I took a 3 hour bike tour while I was there and it was fabulous. That day was sunny and 64 degrees F. The tour took me from the old town to the new areas (as depicted in my photo images.) While riding through the newer more cosmopolitan parts of town there were abundant opportunities to be either hit by cars and buses, or have car doors opened in your path. The roads were similar to Rome but with more traffic circles. There were no bike paths and consequently we were in the street with the rest of the vehicles. Since there were 14 participants in the tour I believed my odds to be pretty good for not becoming a statistic. I also remained near the middle of the group for some added protection. I completed this outstanding tour without incident, and so did everyone else. In just a couple of days I will arrive in Gibraltar. Please await for heads up email for that one.
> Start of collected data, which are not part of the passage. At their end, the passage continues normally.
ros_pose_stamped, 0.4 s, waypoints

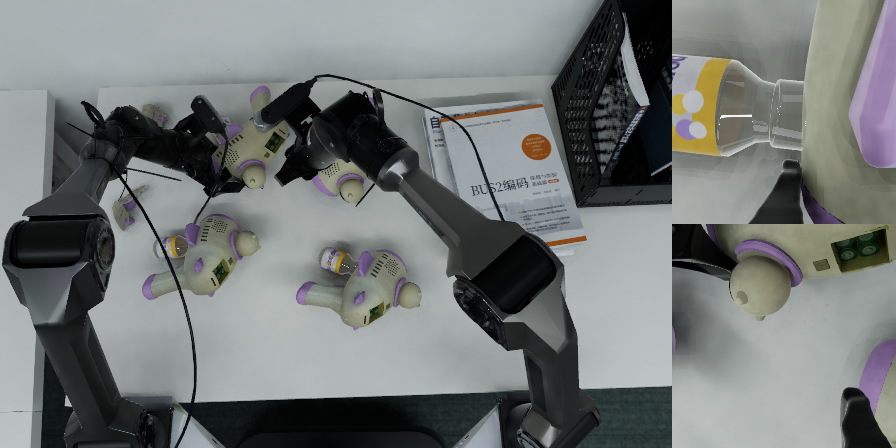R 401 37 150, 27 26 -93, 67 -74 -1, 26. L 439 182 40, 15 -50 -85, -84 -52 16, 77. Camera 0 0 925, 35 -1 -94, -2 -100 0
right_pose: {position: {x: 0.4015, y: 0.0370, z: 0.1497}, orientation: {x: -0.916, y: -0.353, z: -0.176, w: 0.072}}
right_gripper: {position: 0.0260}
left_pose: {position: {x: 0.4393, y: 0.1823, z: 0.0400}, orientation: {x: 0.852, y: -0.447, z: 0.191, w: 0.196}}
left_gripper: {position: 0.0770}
If you have the time and are planning a European holiday try to coordinate it so that you can either sail to Europe from the States, or better yet sail back to the States. I prefer sailing back (west) because of the time zone changes giving you 6 or 7 additional hours, as opposed to losing them. Either way there is no jet lag and you will have an amazing time meeting sojourners from all over our planet. Another good reason for opting for sailing as opposed to flying is that these sailings are what are known as “repositionings.” Basically moving the ship from one part of the world to another, with only a limited number of ports. On this voyage I’ll be spending time in Funchal, Madiera as well as Gibraltar and Malaga, Spain before arriving at Monte Carlo, my point of disembarkation. Consequently, these sailings are relatively cheep in comparison to those stopping at many ports. So, if you like sea days (and there is a lot to like), this slow mode of transportation (18 MPH) might be for you.
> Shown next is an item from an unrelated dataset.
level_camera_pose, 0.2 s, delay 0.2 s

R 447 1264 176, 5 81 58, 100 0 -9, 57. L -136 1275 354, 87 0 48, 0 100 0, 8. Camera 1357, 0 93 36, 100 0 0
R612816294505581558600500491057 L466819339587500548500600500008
I had a trip planned in January where I was sailing from Los Angeles to Auckland New Zealand. Unfortunately, one day in I received an email about a death in the family. The first opportunity to abort the trip and fly back would not occur for another 12 days when the ship arrived in Tahiti. At that point I bailed and returned back to the states. So the transatlantic voyage was in essence a “redo,” if you will.
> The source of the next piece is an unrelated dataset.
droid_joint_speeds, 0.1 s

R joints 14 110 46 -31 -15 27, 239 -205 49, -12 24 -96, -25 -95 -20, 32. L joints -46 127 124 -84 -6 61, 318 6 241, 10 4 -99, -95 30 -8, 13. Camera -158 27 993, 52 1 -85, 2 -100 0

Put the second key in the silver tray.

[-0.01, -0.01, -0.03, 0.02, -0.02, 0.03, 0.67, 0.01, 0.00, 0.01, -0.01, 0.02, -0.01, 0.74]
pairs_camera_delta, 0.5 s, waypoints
I’m sailing (or cruising) on a small high-end ship known as the Seabourn Quest. I use the term “sailing” interchangeably with cruising as it is a term which is a part of a rich nautical history and lexicon. This ship has only 450 passengers but is not significantly smaller than a ship carrying 1,600 passengers. It is equipped with all modern stabilizer equipment and is very comfortable.
I meet people from all over the world on board. Most have a great appetite for exploration and more importantly, fun. The crowd is for the most part very interesting to engage with. I rarely get to my cabin before 1 AM, after drinking, dining, more drinking, and of course dancing. It is a pretty good workout both physically and socially. Because the first 10 days out of Fort Lauderdale are sea days, early awakenings are not necessary. This allows for burning the candle at both ends.
Daily life is pretty relaxing. Eating, reading, the gym, daily trivia,and usually some day drinking. This cruise line is all inclusive, and high end as well. So as you might imagine the scene around any bar on board is very friendly. One can be as busy or as useless during these days at sea. Therein lies the beauty of this experience. On sea days there is no place to go and all day to do it. After being at sea for some 6 days, we will not arrive in Madiera for 4 more. Please login into the blog for that experience. Meantime, I must return to the pool deck for some afternoon beverages.